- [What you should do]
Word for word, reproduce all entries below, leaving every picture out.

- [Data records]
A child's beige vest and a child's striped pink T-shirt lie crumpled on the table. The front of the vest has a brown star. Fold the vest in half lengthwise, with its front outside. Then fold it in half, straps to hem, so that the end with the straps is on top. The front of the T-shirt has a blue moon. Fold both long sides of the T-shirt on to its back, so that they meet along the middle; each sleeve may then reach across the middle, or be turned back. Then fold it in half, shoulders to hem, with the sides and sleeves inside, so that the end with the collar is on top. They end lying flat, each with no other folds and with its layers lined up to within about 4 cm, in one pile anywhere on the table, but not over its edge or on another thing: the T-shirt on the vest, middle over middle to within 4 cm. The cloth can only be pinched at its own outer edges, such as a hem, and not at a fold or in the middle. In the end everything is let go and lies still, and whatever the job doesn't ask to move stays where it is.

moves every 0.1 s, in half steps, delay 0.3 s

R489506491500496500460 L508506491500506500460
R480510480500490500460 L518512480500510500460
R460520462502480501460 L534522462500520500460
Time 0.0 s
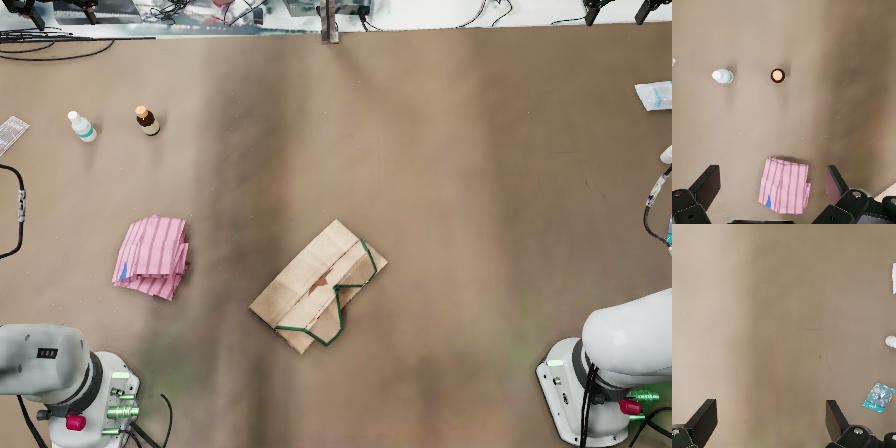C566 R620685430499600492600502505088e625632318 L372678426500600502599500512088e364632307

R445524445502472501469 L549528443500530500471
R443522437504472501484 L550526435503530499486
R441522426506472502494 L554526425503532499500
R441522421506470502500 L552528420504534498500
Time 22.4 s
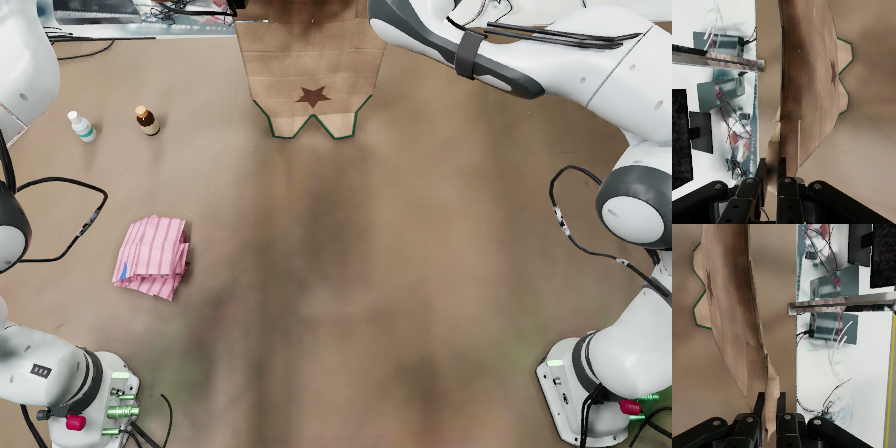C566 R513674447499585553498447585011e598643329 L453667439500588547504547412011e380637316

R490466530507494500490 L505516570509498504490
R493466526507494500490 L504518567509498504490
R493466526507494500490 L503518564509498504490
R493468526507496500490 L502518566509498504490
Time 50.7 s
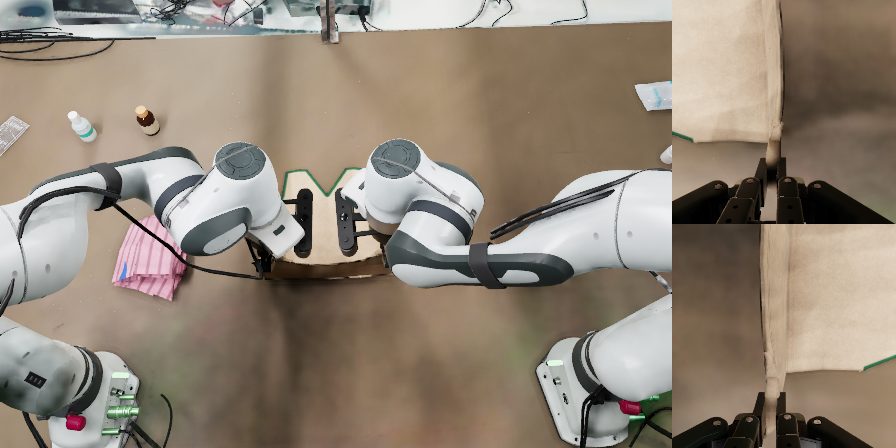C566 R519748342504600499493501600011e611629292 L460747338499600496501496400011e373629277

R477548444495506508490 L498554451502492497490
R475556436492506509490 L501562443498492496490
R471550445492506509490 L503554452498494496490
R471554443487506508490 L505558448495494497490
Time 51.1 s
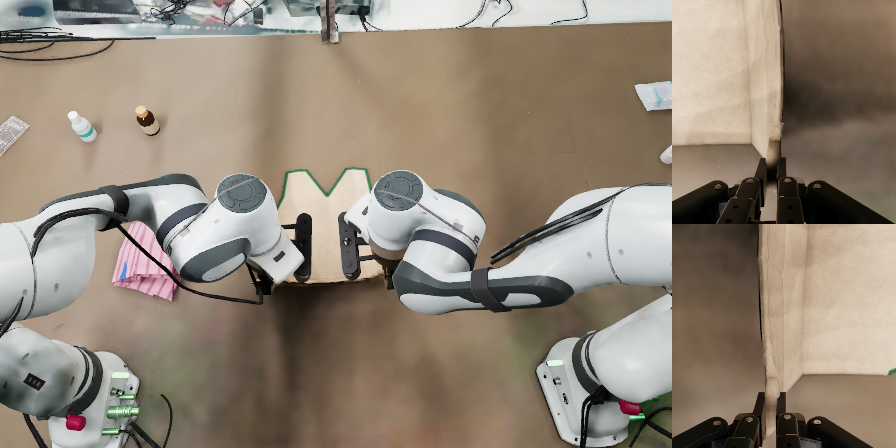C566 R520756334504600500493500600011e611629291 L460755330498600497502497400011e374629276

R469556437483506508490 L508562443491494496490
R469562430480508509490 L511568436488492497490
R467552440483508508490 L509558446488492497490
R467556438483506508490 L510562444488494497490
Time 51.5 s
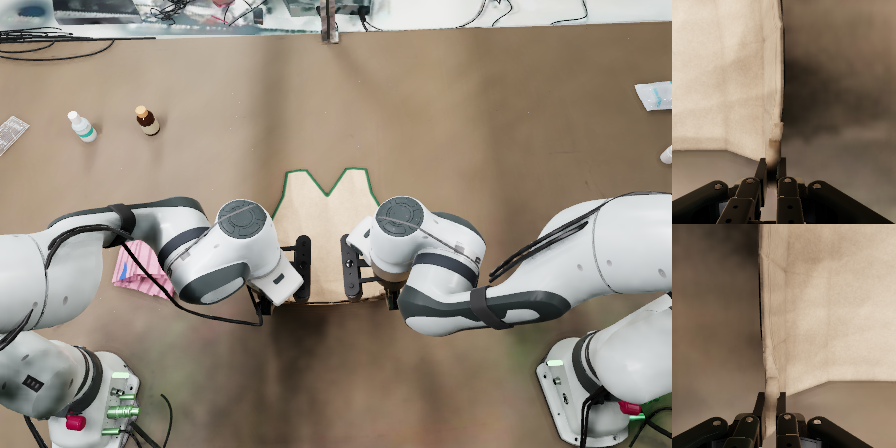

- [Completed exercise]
A child's beige vest and a child's striped pink T-shirt lie crumpled on the table. The front of the vest has a brown star. Fold the vest in half lengthwise, with its front outside. Then fold it in half, straps to hem, so that the end with the straps is on top. The front of the T-shirt has a blue moon. Fold both long sides of the T-shirt on to its back, so that they meet along the middle; each sleeve may then reach across the middle, or be turned back. Then fold it in half, shoulders to hem, with the sides and sleeves inside, so that the end with the collar is on top. They end lying flat, each with no other folds and with its layers lined up to within about 4 cm, in one pile anywhere on the table, but not over its edge or on another thing: the T-shirt on the vest, middle over middle to within 4 cm. The cloth can only be pinched at its own outer edges, such as a hem, and not at a fold or in the middle. In the end everything is let go and lies still, and whatever the job doesn't ask to move stays where it is.

moves every 0.1 s, in half steps, delay 0.3 s

R489506491500496500460 L508506491500506500460
R480510480500490500460 L518512480500510500460
R460520462502480501460 L534522462500520500460
Time 0.0 s
C566 R620685430499600492600502505088e625632318 L372678426500600502599500512088e364632307

R445524445502472501469 L549528443500530500471
R443522437504472501484 L550526435503530499486
R441522426506472502494 L554526425503532499500
R441522421506470502500 L552528420504534498500
Time 22.4 s
C566 R513674447499585553498447585011e598643329 L453667439500588547504547412011e380637316

R490466530507494500490 L505516570509498504490
R493466526507494500490 L504518567509498504490
R493466526507494500490 L503518564509498504490
R493468526507496500490 L502518566509498504490
Time 50.7 s
C566 R519748342504600499493501600011e611629292 L460747338499600496501496400011e373629277

R477548444495506508490 L498554451502492497490
R475556436492506509490 L501562443498492496490
R471550445492506509490 L503554452498494496490
R471554443487506508490 L505558448495494497490
Time 51.1 s
C566 R520756334504600500493500600011e611629291 L460755330498600497502497400011e374629276

R469556437483506508490 L508562443491494496490
R469562430480508509490 L511568436488492497490
R467552440483508508490 L509558446488492497490
R467556438483506508490 L510562444488494497490
Time 51.5 s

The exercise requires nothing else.